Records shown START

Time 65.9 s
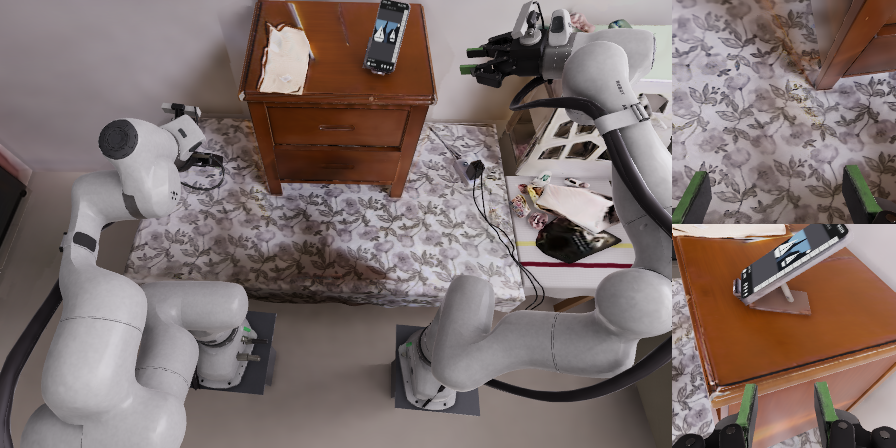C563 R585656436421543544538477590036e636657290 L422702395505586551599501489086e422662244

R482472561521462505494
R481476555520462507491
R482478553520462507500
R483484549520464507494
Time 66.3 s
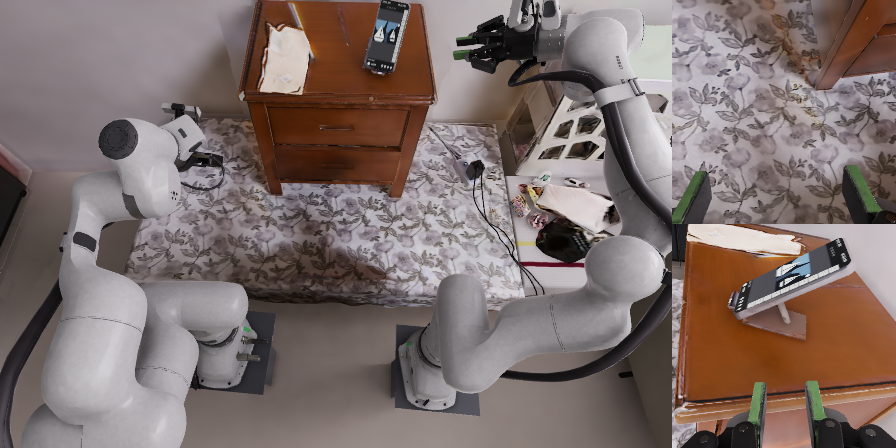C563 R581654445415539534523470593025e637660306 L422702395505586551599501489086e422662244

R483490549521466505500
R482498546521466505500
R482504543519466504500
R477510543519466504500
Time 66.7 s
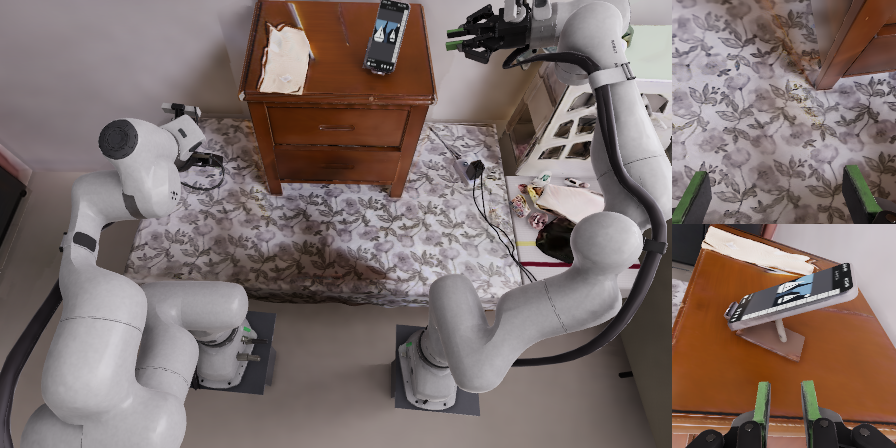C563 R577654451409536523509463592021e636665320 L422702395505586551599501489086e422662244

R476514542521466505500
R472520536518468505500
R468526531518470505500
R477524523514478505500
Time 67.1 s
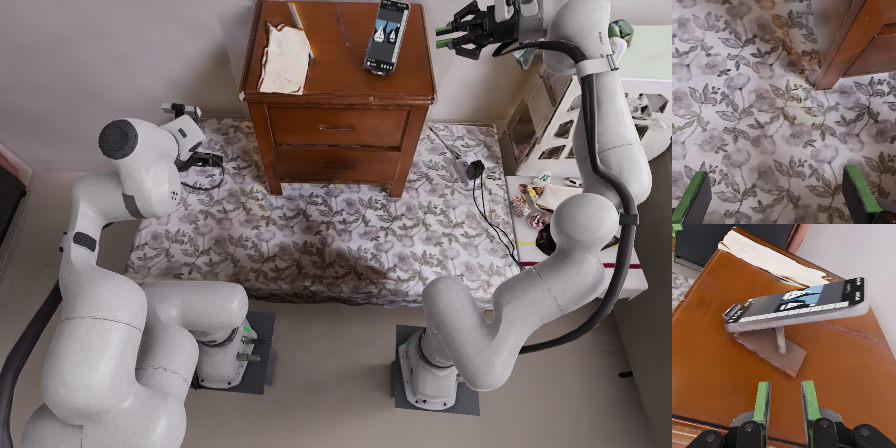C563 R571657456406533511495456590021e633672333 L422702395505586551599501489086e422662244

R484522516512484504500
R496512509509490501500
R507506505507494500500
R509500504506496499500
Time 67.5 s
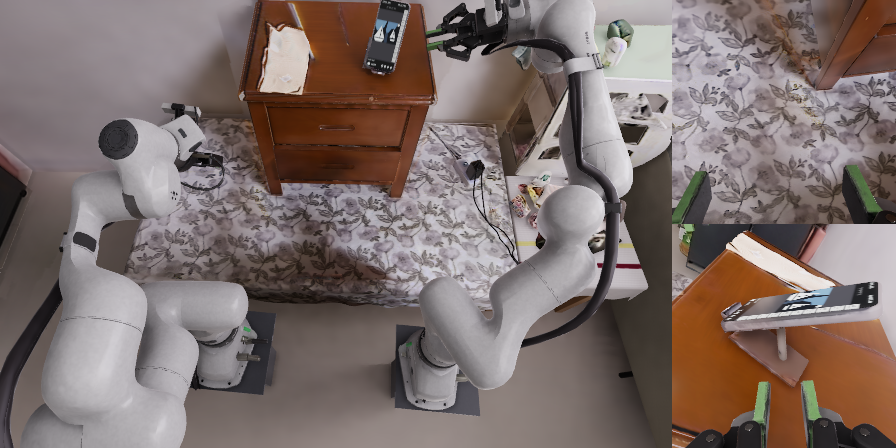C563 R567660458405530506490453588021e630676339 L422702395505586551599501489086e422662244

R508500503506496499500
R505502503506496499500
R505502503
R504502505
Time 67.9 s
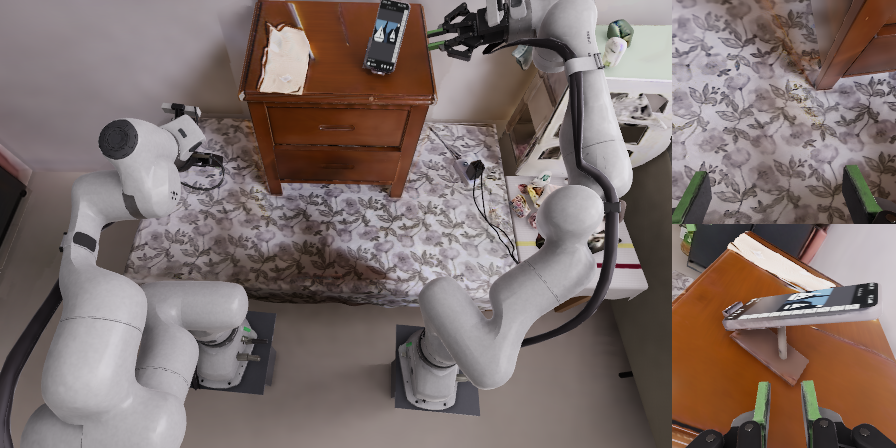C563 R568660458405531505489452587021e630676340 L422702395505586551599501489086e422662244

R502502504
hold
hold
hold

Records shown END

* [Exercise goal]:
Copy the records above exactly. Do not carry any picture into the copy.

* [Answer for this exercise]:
Time 65.9 s
C563 R585656436421543544538477590036e636657290 L422702395505586551599501489086e422662244

R482472561521462505494
R481476555520462507491
R482478553520462507500
R483484549520464507494
Time 66.3 s
C563 R581654445415539534523470593025e637660306 L422702395505586551599501489086e422662244

R483490549521466505500
R482498546521466505500
R482504543519466504500
R477510543519466504500
Time 66.7 s
C563 R577654451409536523509463592021e636665320 L422702395505586551599501489086e422662244

R476514542521466505500
R472520536518468505500
R468526531518470505500
R477524523514478505500
Time 67.1 s
C563 R571657456406533511495456590021e633672333 L422702395505586551599501489086e422662244

R484522516512484504500
R496512509509490501500
R507506505507494500500
R509500504506496499500
Time 67.5 s
C563 R567660458405530506490453588021e630676339 L422702395505586551599501489086e422662244

R508500503506496499500
R505502503506496499500
R505502503
R504502505
Time 67.9 s
C563 R568660458405531505489452587021e630676340 L422702395505586551599501489086e422662244

R502502504
hold
hold
hold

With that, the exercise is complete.